Wednesday, June 1, 2011

moving.

i am moving to.....



http://timaaustin.tumblr.com/


come join me there. really.

Its gonna be wild, Its gonna be great, Its gonna be full of me

I have really benefited from hard things in my life lately. Music is such a part of who I am, It is an easy thing to run to when I don't know how to express myself. I feel like music can describe the way I am feeling when I cannot.

I have been listening to a lot more christian music lately. Not because I am guilted in to it, but because I have fallen back in love with my savior. And honestly it is all I want to listen to.

Jesus Culture has really ministering to me lately.

The song is called come away. It is clearly a song that has God speaking. It has been a huge encouragement to me. It would be easy for me to look at all of the stupid things I have done, all the lies I have told myself for years. But God is still there asking 'come away with me'. He has a plan for me. Its gonna wild, its gonna be great, but most of all, its going to be full of him.





Come away with me, come away.
It's never too late, it's never too late,
it's not too late for you.
I have a plan for you, I have a plan.
It's going to be wild,
it's going to be great,
it's going to be full of me

Open up your heart and let me in

Acts 15

Every week Don sends me his sermon to look over. This week he sent it to me and something really punched me in the mouth.

In Acts 15 the Jews and the Gentiles were fighting about how to be 'saved'. The jews were in one corner representing circumcision and the Gentiles were in the other corner representing Grace. For the record, if I had to choose it would be grace. They couldn't decided between themselves so they traveled to Jerusalem to have the decision made by a counsel there.

It was beneficial for me to read this passage in light of some of the thoughts that I have been thinking lately.

I have really been struggling through some thoughts of Religion (bad) vs Grace. I would have said, pretty much my whole life, that I believe that Salvation is obviously through grace. And I would still say that. But I think that as I have gotten away from more fundamental churches I realized that I live my life like my salvation is dependent on religion. I have a list of unspoken rules that I need to follow because I am a christian, I have a list of things that I can't do because I am a christian.

When In reality my love for Christ is what should determine what I do or don't do. As more time passes I am realizing how freeing this really is.
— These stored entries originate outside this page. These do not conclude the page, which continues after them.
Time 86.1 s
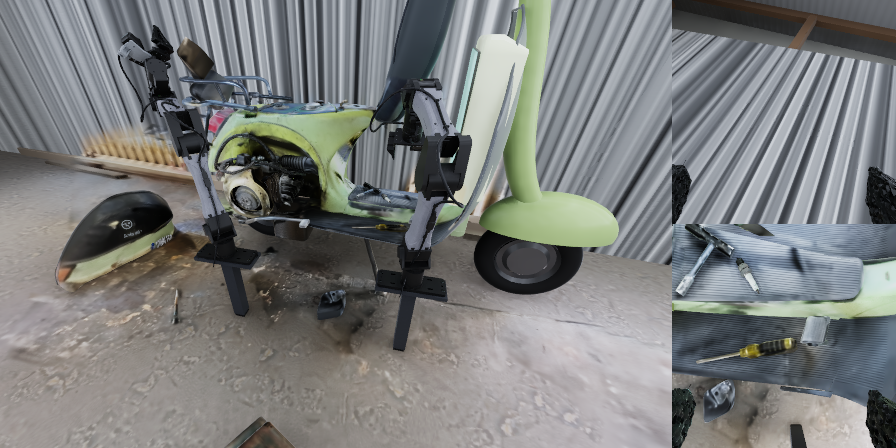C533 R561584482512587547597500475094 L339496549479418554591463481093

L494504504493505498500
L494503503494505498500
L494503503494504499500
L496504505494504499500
I don't have a list of rules to do, I don't have a list of things I can't do. I have one goal, and that is to love Christ.
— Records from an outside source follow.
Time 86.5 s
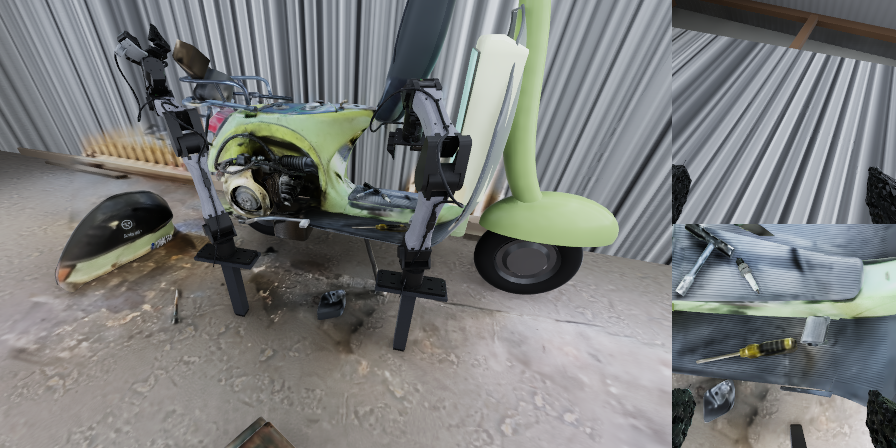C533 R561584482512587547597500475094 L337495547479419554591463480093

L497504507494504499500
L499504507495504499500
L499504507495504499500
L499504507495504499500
I am not saying I can go do whatever I want, when I want. I am saying that If I love Christ like I should be; If I am enamored with his beauty like he deserves to be, my actions will be in line with what is pleasing to him.

This has all been very challenging for me to get through, but man is it fun to see God hammer home something that he is trying to teach you. I have been getting this lesson from all fronts lately.